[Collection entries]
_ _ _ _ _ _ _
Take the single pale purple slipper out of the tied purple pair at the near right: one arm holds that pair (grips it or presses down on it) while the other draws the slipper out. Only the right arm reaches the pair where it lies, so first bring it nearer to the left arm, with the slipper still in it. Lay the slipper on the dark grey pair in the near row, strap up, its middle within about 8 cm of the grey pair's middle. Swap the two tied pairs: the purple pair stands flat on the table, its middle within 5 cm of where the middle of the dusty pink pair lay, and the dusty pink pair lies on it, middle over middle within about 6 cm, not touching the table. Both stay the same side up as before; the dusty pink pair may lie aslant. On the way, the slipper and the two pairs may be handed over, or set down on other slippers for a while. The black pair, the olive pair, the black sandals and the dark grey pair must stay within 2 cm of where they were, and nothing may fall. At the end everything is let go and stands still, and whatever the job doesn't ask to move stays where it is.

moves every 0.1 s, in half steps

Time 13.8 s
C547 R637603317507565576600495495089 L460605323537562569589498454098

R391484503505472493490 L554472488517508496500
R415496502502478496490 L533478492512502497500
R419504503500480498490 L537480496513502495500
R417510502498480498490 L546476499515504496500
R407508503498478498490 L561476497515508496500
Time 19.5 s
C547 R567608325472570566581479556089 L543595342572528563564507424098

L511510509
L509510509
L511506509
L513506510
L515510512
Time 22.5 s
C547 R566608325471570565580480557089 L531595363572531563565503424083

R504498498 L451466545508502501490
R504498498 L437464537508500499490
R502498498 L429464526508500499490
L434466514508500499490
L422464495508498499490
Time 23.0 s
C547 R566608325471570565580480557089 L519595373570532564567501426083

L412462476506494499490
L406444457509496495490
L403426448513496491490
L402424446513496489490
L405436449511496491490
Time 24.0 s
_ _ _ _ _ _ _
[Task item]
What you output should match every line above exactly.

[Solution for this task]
Take the single pale purple slipper out of the tied purple pair at the near right: one arm holds that pair (grips it or presses down on it) while the other draws the slipper out. Only the right arm reaches the pair where it lies, so first bring it nearer to the left arm, with the slipper still in it. Lay the slipper on the dark grey pair in the near row, strap up, its middle within about 8 cm of the grey pair's middle. Swap the two tied pairs: the purple pair stands flat on the table, its middle within 5 cm of where the middle of the dusty pink pair lay, and the dusty pink pair lies on it, middle over middle within about 6 cm, not touching the table. Both stay the same side up as before; the dusty pink pair may lie aslant. On the way, the slipper and the two pairs may be handed over, or set down on other slippers for a while. The black pair, the olive pair, the black sandals and the dark grey pair must stay within 2 cm of where they were, and nothing may fall. At the end everything is let go and stands still, and whatever the job doesn't ask to move stays where it is.

moves every 0.1 s, in half steps

Time 13.8 s
C547 R637603317507565576600495495089 L460605323537562569589498454098

R391484503505472493490 L554472488517508496500
R415496502502478496490 L533478492512502497500
R419504503500480498490 L537480496513502495500
R417510502498480498490 L546476499515504496500
R407508503498478498490 L561476497515508496500
Time 19.5 s
C547 R567608325472570566581479556089 L543595342572528563564507424098

L511510509
L509510509
L511506509
L513506510
L515510512
Time 22.5 s
C547 R566608325471570565580480557089 L531595363572531563565503424083

R504498498 L451466545508502501490
R504498498 L437464537508500499490
R502498498 L429464526508500499490
L434466514508500499490
L422464495508498499490
Time 23.0 s
C547 R566608325471570565580480557089 L519595373570532564567501426083

L412462476506494499490
L406444457509496495490
L403426448513496491490
L402424446513496489490
L405436449511496491490
Time 24.0 s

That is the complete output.